People on foot, on bikes, motorcycles, scooters and cars navigate through a flooded street during the day time.

Karachi - People wade through flood water after heavy rain in a southern Pakistani city

Xinhua / ZUMA
Axel Bojanowski

-Analysis-

BERLIN — In September, thousands of people lost their lives when dams collapsed during flooding in Libya. Engineers had warned that the dams were structurally unsound.

Two years ago, dozens died in floods in western Germany, a region that had experienced a number of similar floods in earlier centuries, where thousands of houses had been built on the natural floodplain.

Last year saw more than 1,000 people lose their lives during monsoon floods in Pakistan. Studies showed that the impact of flooding in the region was exacerbated by the proximity of human settlements, the outdated river management system, high poverty rates and political instability in Pakistan.

There are many factors that contribute to weather-related disasters, but one dominates the headlines: climate change. That is because of so-called attribution studies, which are published very quickly after these disasters to highlight how human-caused climate change contributes to extreme weather events. After the flooding in Libya, German daily Frankfurter Allgemeine Zeitung described climate change as a “serial offender," while the Tageszeitung wrote that “the climate crisis has exacerbated the extreme rainfall."

The World Weather Attribution initiative (WWA) has once again achieved its aim of using “real-time analysis” to draw attention to the issue: on its website, the institute says its goal is to “analyse and communicate the possible influence of climate change on extreme weather events." Frederike Otto, who works on attribution studies for the WWA, says these reports help to underscore the urgent need for climate action. They transform climate change from an “abstract threat into a concrete one."

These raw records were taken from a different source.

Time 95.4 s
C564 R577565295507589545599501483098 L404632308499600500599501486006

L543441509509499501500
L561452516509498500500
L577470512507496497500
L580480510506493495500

In the immediate aftermath of a weather-related disaster, teams of researchers rush to put together attribution studies – “so that they are ready within the same news cycle," as the New York Times reported. However, these attribution studies do not meet normal scientific standards, as they are published without going through the peer-review process that would be undertaken before publication in a specialist scientific journal. And that creates problems.